Die Ursache dieser Entwicklungsstörung ist nicht bekannt. Sie tritt unter anderem als Zeichen eines Keratoglobus, meist mit Kurzsichtigkeit und hohem Astigmatismus, auf.[4][3]

Bei angeborenen Formen erfolgt die Vererbung meistens X-chromosomal-rezessiv, viel seltener autosomal[5]

Im Rahmen von Syndromen

Die Megalokornea tritt häufig im Rahmen eines Marfan-Syndromes auf.[7]

  • Anophthalmie – Megalokornea – Kardiopathie – Skelettanomalien (Cassia-Stocco-dos Santos-Syndrom)[8]
  • Megalokornea – Sphärophakie – sekundäres Glaukom[9]
  • Megalokornea – Intelligenzminderung-Syndrom (Megalokornea – geistige Retardierung; MMR-Syndrom; Neuhäuser-Syndrom)[10][11]

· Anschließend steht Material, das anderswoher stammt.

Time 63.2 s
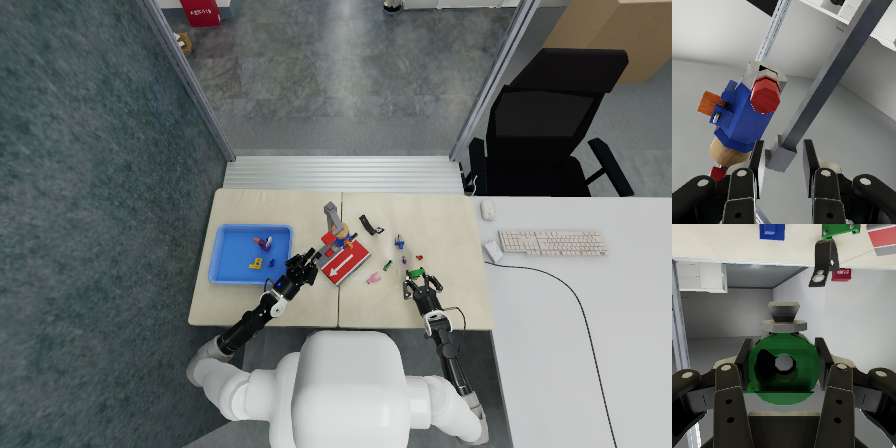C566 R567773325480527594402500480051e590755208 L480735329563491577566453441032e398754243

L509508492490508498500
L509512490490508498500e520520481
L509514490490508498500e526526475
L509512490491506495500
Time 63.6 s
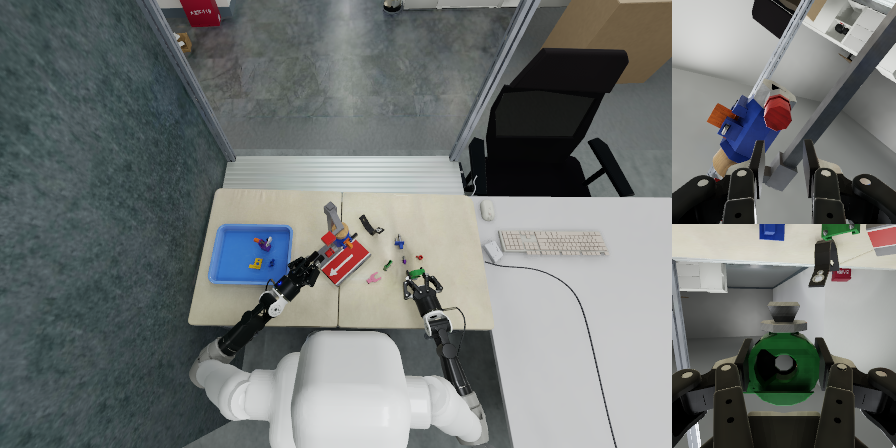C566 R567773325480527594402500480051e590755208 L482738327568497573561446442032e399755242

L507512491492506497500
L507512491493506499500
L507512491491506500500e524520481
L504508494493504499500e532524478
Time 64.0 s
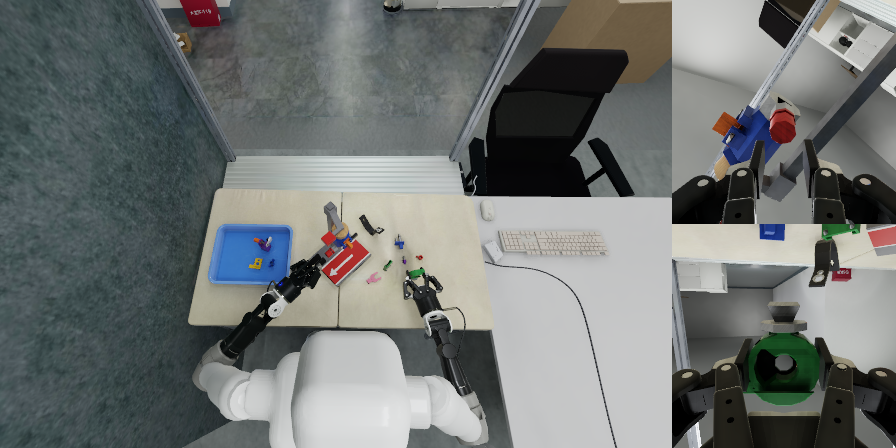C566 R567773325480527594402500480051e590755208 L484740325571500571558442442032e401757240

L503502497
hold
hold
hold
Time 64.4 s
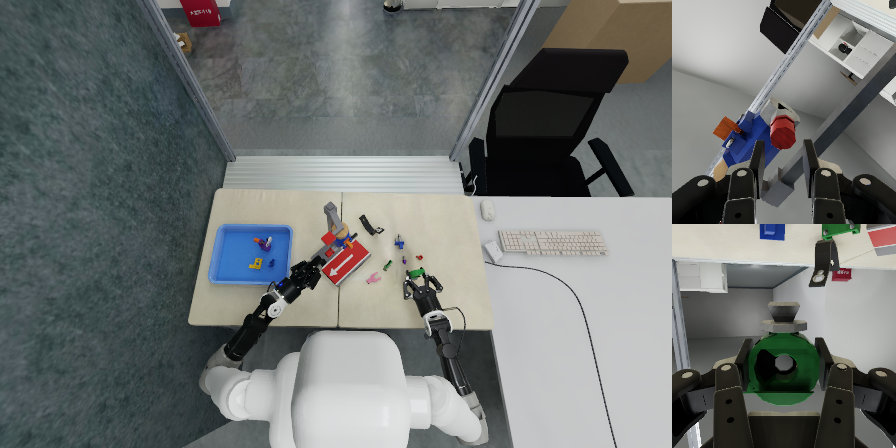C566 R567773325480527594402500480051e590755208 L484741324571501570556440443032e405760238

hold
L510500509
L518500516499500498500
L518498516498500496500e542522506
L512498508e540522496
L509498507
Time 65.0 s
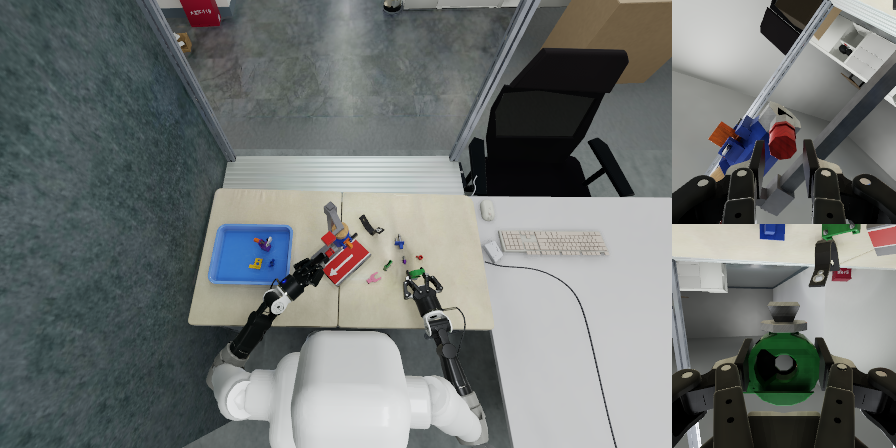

Weiter ist es Symptom beim Diallinas-Amalric-Syndrom, dem N-Syndrom und der Adrenomyodystrophie.[11]

Literatur

  • S. C. Goebels, B. Seitz, B. Käsmann-Kellner: Was hast du für große Augen? In: Der Ophthalmologe : Zeitschrift der Deutschen Ophthalmologischen Gesellschaft. Bd. 110, Nr. 12, Dezember 2013, S. 1188–1191, doi:10.1007/s00347-013-2791-4, PMID 23595650.
  • O. Roche, P. Dureau, Y. Uteza, J. L. Dufier: La mégalocornée congénitale. In: Journal français d'ophtalmologie. Bd. 25, Nr. 3, März 2002, S. 312–318, PMID 11941259 (Review).